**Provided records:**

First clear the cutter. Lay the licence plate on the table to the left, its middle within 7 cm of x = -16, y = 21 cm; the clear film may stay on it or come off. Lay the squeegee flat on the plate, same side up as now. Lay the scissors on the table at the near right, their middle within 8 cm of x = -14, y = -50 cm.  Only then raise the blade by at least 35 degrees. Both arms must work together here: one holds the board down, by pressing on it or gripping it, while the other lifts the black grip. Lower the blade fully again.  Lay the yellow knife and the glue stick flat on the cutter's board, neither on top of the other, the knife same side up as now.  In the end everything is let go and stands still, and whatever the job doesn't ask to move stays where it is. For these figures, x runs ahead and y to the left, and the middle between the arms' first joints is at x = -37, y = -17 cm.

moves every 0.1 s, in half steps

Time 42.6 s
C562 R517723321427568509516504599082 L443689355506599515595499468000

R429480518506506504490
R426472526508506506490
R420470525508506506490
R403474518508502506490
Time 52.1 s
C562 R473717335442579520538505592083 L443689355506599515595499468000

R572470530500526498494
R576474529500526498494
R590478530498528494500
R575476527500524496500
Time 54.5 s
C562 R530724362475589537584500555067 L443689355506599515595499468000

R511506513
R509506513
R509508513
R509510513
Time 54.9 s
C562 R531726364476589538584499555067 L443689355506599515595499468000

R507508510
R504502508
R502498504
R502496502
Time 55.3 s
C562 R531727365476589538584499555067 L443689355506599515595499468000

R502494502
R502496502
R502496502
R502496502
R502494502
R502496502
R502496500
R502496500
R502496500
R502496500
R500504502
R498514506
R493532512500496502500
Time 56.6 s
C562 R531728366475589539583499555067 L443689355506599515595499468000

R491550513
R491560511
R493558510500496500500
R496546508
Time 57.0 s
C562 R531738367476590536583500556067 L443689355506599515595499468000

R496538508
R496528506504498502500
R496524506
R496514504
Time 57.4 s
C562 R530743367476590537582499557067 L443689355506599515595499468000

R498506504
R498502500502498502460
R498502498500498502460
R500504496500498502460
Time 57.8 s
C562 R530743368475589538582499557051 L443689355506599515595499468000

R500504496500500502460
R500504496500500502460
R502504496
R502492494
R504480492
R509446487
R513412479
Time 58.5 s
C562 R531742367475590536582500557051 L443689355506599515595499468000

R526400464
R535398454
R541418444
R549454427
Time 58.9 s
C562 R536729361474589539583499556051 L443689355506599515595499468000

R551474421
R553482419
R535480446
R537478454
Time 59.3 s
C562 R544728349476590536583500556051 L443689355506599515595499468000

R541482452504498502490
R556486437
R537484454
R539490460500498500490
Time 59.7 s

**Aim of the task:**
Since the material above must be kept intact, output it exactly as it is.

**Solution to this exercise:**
First clear the cutter. Lay the licence plate on the table to the left, its middle within 7 cm of x = -16, y = 21 cm; the clear film may stay on it or come off. Lay the squeegee flat on the plate, same side up as now. Lay the scissors on the table at the near right, their middle within 8 cm of x = -14, y = -50 cm.  Only then raise the blade by at least 35 degrees. Both arms must work together here: one holds the board down, by pressing on it or gripping it, while the other lifts the black grip. Lower the blade fully again.  Lay the yellow knife and the glue stick flat on the cutter's board, neither on top of the other, the knife same side up as now.  In the end everything is let go and stands still, and whatever the job doesn't ask to move stays where it is. For these figures, x runs ahead and y to the left, and the middle between the arms' first joints is at x = -37, y = -17 cm.

moves every 0.1 s, in half steps

Time 42.6 s
C562 R517723321427568509516504599082 L443689355506599515595499468000

R429480518506506504490
R426472526508506506490
R420470525508506506490
R403474518508502506490
Time 52.1 s
C562 R473717335442579520538505592083 L443689355506599515595499468000

R572470530500526498494
R576474529500526498494
R590478530498528494500
R575476527500524496500
Time 54.5 s
C562 R530724362475589537584500555067 L443689355506599515595499468000

R511506513
R509506513
R509508513
R509510513
Time 54.9 s
C562 R531726364476589538584499555067 L443689355506599515595499468000

R507508510
R504502508
R502498504
R502496502
Time 55.3 s
C562 R531727365476589538584499555067 L443689355506599515595499468000

R502494502
R502496502
R502496502
R502496502
R502494502
R502496502
R502496500
R502496500
R502496500
R502496500
R500504502
R498514506
R493532512500496502500
Time 56.6 s
C562 R531728366475589539583499555067 L443689355506599515595499468000

R491550513
R491560511
R493558510500496500500
R496546508
Time 57.0 s
C562 R531738367476590536583500556067 L443689355506599515595499468000

R496538508
R496528506504498502500
R496524506
R496514504
Time 57.4 s
C562 R530743367476590537582499557067 L443689355506599515595499468000

R498506504
R498502500502498502460
R498502498500498502460
R500504496500498502460
Time 57.8 s
C562 R530743368475589538582499557051 L443689355506599515595499468000

R500504496500500502460
R500504496500500502460
R502504496
R502492494
R504480492
R509446487
R513412479
Time 58.5 s
C562 R531742367475590536582500557051 L443689355506599515595499468000

R526400464
R535398454
R541418444
R549454427
Time 58.9 s
C562 R536729361474589539583499556051 L443689355506599515595499468000

R551474421
R553482419
R535480446
R537478454
Time 59.3 s
C562 R544728349476590536583500556051 L443689355506599515595499468000

R541482452504498502490
R556486437
R537484454
R539490460500498500490
Time 59.7 s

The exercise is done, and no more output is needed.